Monastery information
- Other names: Thayettaw Kyaungtaik
- Denomination: Buddhism (Theravada)
- Established: Konbaung dynasty (founded by Dagon mayor U Shangalay and royal messenger Maung Tu)

People
- Founders: U Shangalay and Maung Tu

Site
- Location: 9th Ward, Lanmadaw Township, Yangon, Myanmar
- Country: Myanmar

= Thayettaw Monastery =

Buddhist monastic complex in Yangon, Myanmar

Thayettaw (သရက်တောကျောင်းတိုက်, also spelt Thayettaw Kyaungtaik) is a complex of over 60 Buddhist monasteries (kyaung) in Yangon, Myanmar (formerly Rangoon, Burma), located in Lanmadaw Township's 9th ward, immediately north of Yangon Chinatown. The monastery occupies a sprawling plot that is bounded by Bogyoke Aung San Road to the north, Anawrahta Road to the south, Phongyi Street to the west, and Myoma School Street to the west.

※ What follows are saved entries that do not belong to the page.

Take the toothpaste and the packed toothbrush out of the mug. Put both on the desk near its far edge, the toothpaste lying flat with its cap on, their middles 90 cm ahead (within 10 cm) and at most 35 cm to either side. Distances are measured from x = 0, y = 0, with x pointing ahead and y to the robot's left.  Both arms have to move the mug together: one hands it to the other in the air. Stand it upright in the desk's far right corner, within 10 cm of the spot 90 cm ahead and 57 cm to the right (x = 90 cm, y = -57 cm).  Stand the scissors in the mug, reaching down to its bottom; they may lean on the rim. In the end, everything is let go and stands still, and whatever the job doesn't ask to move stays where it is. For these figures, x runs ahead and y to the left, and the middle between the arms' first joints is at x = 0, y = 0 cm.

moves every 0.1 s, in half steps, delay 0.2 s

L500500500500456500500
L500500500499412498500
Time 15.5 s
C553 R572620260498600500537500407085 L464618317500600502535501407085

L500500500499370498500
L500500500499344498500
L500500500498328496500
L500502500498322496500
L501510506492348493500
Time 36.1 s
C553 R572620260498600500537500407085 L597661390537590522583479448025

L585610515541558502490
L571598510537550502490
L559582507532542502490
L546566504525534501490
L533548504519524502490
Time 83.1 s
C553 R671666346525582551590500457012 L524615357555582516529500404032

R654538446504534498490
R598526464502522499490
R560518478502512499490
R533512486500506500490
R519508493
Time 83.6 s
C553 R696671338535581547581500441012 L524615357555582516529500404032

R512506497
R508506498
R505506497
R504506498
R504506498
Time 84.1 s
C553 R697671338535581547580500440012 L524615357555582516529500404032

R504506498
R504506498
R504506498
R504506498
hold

The complex faces Yangon General Hospital and University of Medicine 1, Yangon, the former of which is the largest public hospital in the country. Owing to its proximity to these medical facilities, Thayettaw monasteries also provide de facto social safety net services (housing, meals, etc.) for impoverished patients seeking treatment in the city. The patients generally come from other parts of Lower Myanmar, namely Ayeyarwady Region, Bago Region, Mon State, and Kayin State.

== History ==
The Thayettaw monastic complex was established on a mango grove on the outskirts of pre-colonial Rangoon, hence the name thayet taw (lit. 'mango grove'). Stone inscriptions indicate that the complex was founded during the Konbaung dynasty by Dagon mayor U Shangalay and royal messenger and port-officer Maung Tu, who built and donated a monastery to Sayadaw U Mani of Inwa, during the reign of King Tharrawaddy Min. On 11 March 1854, Queen Victoria issued a royal decree that conferred the complex religious freehold title.

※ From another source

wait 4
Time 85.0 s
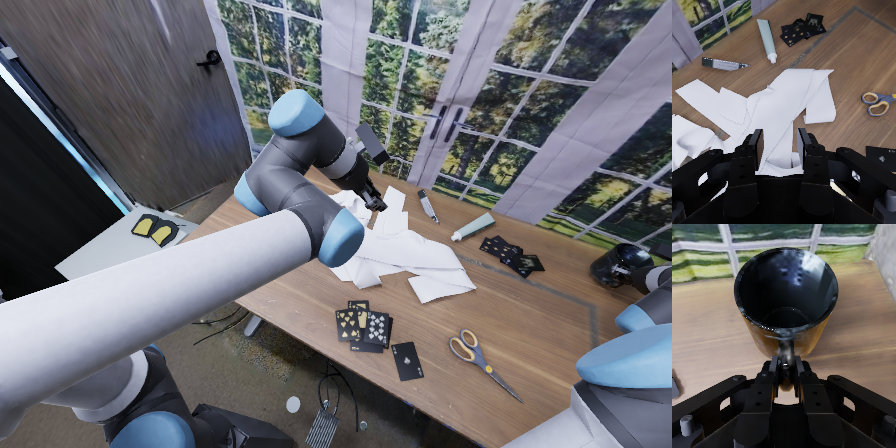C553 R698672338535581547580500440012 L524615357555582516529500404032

As colonial authorities demolished the pre-colonial town of Dagon in favor of a city grid, authorities evicted many monasteries scattered throughout the town, especially around Sule Pagoda; consequently, under the orders of Arthur Phayre, Thayettaw became the site of all the town's displaced Buddhist monasteries. By 1900, Thayettaw housed more than 50 monasteries and zayat (rest houses).